Culture

Until Things Are More Stable, I’m Freezing My Eggs and Myself


As a modern woman, I’m forced to think about a lot of things: the gender wage gap, what silhouette of jeans is cool now, Pete Davidson, and, of course, my fertility. I’m not sure if or when I want to have children, or if I’m with the right partner, or in the right career, or using the right brand of shampoo. With life as confusing and unpredictable as it is these days, I’ve decided that the only sensible course of action is to freeze my eggs and also myself, just until things are a little more stable.

Having kids is a big decision. My boyfriend and I don’t know if we’re ready to get married, let alone raise children. Truthfully, I’m not even certain that he’s the one. Sometimes I just stare at the back of his little head and think, Him? Forever?
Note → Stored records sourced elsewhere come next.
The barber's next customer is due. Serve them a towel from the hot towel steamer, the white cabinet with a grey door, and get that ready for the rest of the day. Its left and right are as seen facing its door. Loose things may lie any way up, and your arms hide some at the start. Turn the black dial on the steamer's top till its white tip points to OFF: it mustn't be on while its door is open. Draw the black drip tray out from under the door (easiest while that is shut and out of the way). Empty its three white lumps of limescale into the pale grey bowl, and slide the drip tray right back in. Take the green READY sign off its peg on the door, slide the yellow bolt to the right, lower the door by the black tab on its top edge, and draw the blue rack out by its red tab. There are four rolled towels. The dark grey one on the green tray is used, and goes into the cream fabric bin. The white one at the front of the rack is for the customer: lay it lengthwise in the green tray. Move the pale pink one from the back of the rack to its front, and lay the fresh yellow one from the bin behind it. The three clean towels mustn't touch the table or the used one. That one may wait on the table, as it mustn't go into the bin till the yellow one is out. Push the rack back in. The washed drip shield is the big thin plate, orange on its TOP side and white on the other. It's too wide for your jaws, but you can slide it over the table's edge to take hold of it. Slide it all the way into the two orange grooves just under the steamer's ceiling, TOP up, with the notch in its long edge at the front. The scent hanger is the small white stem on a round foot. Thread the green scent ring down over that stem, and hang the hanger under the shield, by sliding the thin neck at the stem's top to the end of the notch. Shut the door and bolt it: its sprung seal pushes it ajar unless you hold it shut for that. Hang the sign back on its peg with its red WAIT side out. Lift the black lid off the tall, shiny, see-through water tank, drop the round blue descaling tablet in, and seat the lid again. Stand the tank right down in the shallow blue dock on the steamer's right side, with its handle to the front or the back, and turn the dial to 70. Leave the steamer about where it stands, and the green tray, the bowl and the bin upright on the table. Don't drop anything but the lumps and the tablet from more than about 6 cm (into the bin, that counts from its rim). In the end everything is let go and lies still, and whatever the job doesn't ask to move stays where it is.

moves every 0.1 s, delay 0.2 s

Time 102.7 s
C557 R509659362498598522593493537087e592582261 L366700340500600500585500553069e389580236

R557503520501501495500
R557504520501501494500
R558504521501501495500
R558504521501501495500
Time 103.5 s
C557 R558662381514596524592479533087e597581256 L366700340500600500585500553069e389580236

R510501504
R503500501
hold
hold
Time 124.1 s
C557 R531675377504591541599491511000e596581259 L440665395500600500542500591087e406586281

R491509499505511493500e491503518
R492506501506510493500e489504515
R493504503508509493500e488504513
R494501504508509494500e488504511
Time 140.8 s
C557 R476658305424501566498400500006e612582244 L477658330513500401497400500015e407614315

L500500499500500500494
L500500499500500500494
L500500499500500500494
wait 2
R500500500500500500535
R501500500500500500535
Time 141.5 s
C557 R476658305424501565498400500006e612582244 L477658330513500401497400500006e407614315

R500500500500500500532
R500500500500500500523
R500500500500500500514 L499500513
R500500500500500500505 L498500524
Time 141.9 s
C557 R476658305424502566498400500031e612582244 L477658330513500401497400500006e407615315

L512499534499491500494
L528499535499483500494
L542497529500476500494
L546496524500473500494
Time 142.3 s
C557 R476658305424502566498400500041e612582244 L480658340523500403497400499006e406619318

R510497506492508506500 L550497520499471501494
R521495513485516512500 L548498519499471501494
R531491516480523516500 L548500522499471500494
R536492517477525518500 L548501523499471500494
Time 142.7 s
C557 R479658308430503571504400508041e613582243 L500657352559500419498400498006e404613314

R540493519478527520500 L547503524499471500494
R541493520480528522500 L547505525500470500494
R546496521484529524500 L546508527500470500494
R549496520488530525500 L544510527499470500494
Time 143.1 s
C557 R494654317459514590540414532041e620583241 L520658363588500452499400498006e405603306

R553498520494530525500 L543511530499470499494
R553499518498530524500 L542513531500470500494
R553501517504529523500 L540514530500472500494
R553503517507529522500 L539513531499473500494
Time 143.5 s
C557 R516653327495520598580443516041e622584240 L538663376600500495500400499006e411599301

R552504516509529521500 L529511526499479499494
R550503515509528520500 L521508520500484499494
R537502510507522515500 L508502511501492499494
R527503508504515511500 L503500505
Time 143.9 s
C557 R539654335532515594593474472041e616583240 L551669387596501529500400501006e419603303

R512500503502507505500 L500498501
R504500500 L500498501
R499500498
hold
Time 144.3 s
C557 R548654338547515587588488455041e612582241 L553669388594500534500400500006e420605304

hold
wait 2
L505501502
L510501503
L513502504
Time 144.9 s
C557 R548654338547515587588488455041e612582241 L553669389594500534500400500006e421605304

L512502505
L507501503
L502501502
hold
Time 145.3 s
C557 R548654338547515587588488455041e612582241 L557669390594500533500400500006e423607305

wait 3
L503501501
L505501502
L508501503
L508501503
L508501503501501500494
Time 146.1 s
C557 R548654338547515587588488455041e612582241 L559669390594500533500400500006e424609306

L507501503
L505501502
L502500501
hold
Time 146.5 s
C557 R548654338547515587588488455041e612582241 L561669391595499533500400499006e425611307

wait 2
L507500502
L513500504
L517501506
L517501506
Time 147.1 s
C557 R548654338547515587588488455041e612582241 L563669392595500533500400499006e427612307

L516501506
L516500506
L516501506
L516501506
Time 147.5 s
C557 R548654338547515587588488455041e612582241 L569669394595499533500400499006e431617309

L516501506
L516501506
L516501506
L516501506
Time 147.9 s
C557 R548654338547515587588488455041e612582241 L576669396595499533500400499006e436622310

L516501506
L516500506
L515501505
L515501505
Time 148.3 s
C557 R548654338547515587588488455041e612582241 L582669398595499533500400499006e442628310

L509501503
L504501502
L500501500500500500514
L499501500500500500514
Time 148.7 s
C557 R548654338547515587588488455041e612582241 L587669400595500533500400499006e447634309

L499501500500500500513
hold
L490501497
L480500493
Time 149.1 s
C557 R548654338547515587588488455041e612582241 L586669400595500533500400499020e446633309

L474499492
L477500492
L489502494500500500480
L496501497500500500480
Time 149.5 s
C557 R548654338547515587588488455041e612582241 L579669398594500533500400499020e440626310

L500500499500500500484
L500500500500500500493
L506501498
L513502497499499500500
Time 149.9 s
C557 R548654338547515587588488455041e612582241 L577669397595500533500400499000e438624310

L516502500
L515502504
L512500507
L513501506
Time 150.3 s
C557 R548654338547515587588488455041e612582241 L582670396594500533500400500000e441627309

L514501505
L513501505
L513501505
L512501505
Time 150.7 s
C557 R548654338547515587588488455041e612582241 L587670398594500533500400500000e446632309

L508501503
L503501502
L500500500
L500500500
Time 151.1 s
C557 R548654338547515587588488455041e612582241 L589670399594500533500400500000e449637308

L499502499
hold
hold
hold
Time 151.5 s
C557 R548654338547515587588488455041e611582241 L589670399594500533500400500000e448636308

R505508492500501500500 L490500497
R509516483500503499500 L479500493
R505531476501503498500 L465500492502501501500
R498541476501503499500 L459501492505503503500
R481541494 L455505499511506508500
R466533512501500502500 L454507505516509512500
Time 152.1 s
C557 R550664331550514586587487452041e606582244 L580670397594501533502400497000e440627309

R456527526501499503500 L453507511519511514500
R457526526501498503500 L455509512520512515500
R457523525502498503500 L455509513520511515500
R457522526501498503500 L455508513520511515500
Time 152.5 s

So, rather than try to navigate the course of our relationship and the K-I-D-S discussion, I’ll just put myself on ice for fifty years, which should give us both enough time to think about if we’re really right for each other or if we’ve just got comfortable and are going through the motions because staying together is a lot less complicated than extricating ourselves from each other’s lives. And then, in a half century’s time, once we’ve taken some space, we can see where we both stand. (That is, if we’re both able to stand, given that he’ll be eighty-four years old and my perfectly preserved legs will be wobbly and full of cryo fluid.)

Then there’s my career to consider. Balancing work and motherhood can be a challenge. Currently, every morning I trudge into my job, which was only meant to be a placeholder until I figured out my calling, but six years have passed now and it is slowly grinding my spirit into the consistency of sawdust as I realize that maybe I don’t have any passions at all. But if I were frozen, then I simply wouldn’t have to work. Plus, I could save up and be a bit more financially stable before potentially having a child. Sure, it’d be expensive to freeze my eggs and rent out a cryochamber, but do you have any idea how much day care costs these days? It’s not cheap! Once I’m thawed, either the twenty dollars of bitcoin I bought in 2022 will be worth trillions or the entire financial system will have collapsed and reverted to a basic barter system—and, boy, can I barter.

Even if I do decide that I want kids one day, there is still so much I’d like to accomplish before being emotionally handcuffed to some baby. I want to travel (once the mutating virus has subsided), finally find a haircut that suits my face, and figure out who I really am underneath the artifice of my career, possessions, and zodiac sign. But that all sounds like a lot to tackle. Cryopreserving my body at a hundred and thirty degrees below zero Celsius and pumping vitrification solution through my bloodstream to prevent my soft tissue from turning into ice, at least until everything wrong with society sorts itself out? Now, that I can manage.

Still, this wasn’t an easy decision to make. The success rate of a pregnancy from frozen eggs is lower, many women who freeze their eggs never return to use them, the majority of my friends and loved ones will probably be dead by the time I’m unfrozen, and I’ll be entering a world that’s all but unrecognizable to me. But modern life is full of complicated choices! So, until the lid on my pod pops up, in 2072, I’m buying myself a little more time, just until I have it all figured out.